Embracing Change: The New WordPress Reader

I’m a big fan of WordPress. It never stays still. Any half-experienced WordPress blogger knows that every so often they’re going to be briefly blindsided by one of those changes that suddenly happens. Of course it can be disconcerting – a bit like waking to find out that Santa Claus rearranged the furniture overnight as a kind of thank you for leaving him such tasty mince pies with his glass of milk, and now the picture of Aunt Mamie seems to have disappeared. 

But it’s part of what I love about WordPress – the other side of the coin that comes with innovation. And I’ve got to be honest, left to myself to install each new update, I’d soon be living in the dark ages.

I want to think the new Reader is perfect because it’s what we’ve got, for the time being. Seen purely on its own terms, as a piece of art in itself, it looks good. Great, even.

Apparently the new picture formats have come about because the majority of people who like to read don’t like to scroll. I’m not quite sure how that works out for them, but I’ll accept this is what the research says. Personally, I don’t mind scrolling that bit more if it means I can understand what I’m looking at.

The looking-through-a-letterbox crop for image posts when viewed on a desktop is a great way to maximise screen real estate, but it’s not the best way to show off pictures. I don’t know enough about the history of photography to know if there has ever been a movement where cropping was random: I doubt it somehow.
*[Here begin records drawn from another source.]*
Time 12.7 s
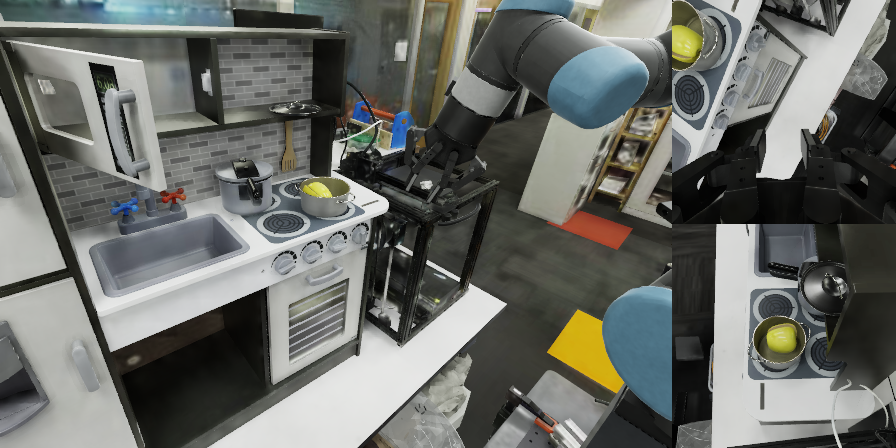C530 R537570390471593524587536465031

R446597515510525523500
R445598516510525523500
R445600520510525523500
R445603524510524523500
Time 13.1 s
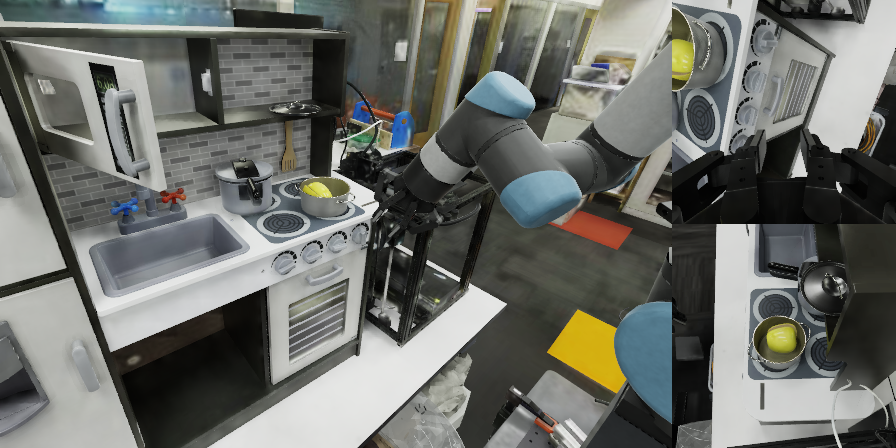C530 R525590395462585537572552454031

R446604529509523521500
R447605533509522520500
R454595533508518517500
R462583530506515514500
I used to ooh and aah over some of the wonderful images in my Reader. Now I keep catching myself gazing with deeply furrowed brows, thinking ‘What’s that?’ over and over. Not only will my cosmetic surgeon* be troubled, but I’m not as tempted to click.
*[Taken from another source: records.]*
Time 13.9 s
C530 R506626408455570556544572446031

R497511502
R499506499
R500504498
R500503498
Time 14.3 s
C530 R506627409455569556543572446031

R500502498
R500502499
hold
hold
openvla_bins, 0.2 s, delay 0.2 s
I truly understand WordPress are in a cleft stick: each time they roll out a change someone will prefer the old way or have a suggestion of how it could be done better. I’ve seen people suggesting the users should approve changes before they are implemented, but no organisation can design by a committee of millions. So we have to trust their vision. And I do.
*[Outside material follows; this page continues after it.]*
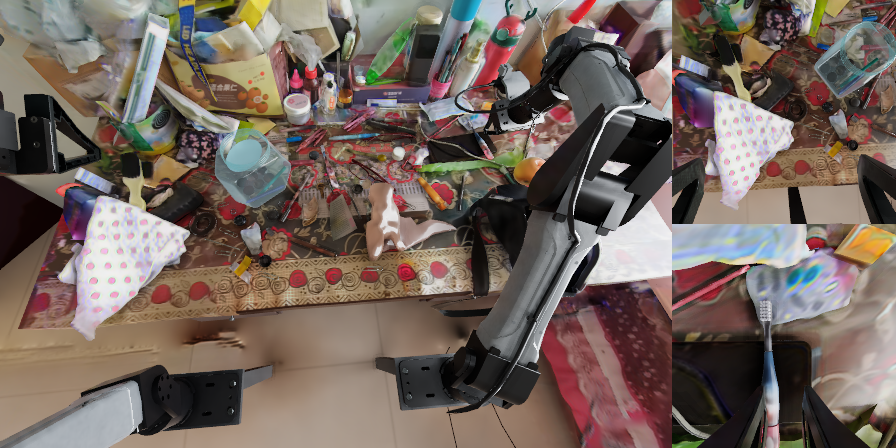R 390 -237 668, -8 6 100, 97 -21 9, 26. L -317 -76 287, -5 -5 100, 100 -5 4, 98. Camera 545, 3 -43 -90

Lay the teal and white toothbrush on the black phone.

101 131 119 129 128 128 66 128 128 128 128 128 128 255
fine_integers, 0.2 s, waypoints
If the US election and Brexit have taught us anything it’s that old cliche you can’t please all of the people all of the time. The new format is preferred by lots of people according to the feedback left on the post where it was announced. Other than the way it displays images, I like it too.

I can see from my own readership how widely WordPress reaches out across the world and can’t imagine the complexity this causes for their technical team. I think they do an amazing job. And would I ask other bloggers to scroll more to suit me? Of course not. But I do have a suggestion.

Just as we have a choice of themes, I’d love it if WordPress could offer us a choice of Readers, so we can consume content the way it suits us. I’ll hold up my hands and admit I haven’t a clue what kind of issues this would create technically. My uninformed guess is that the Reader is a skin for content, much like a theme, so having several versions running concurrently might just be possible.

We wouldn’t need many choices. A more photo-centric Reader option would be useful for people who follow some of the many talented photographers and artists here on WordPress. And I can imagine people with poor internet connections (or no wifi and expensive data packages) might appreciate the option to browse using a version of the Reader that doesn’t display the pictures at all.

It’s the easiest thing in the world to suggest work for other people to do, but offering a choice of Reader formats would be a step towards pleasing more of the people more of the time.

*You guessed it – I don’t really have a cosmetic surgeon.

21 Replies to “Embracing Change: The New WordPress Reader”

  1. Your look at the WordPress Reader got me quite interested in how it was and now how it works. I don’t understand every technical detail either, but I think a very good point you make is that as long as Reader works for people on it, it keeps the service user-friendly and that in the long run is a good thing.

      1. Thanks for reassuring me and for taking my comment so nicely. I was confident I knew what you intended or I wouldn’t have mentioned it. No harm done. As you say we all make mistakes – me as much as anyone!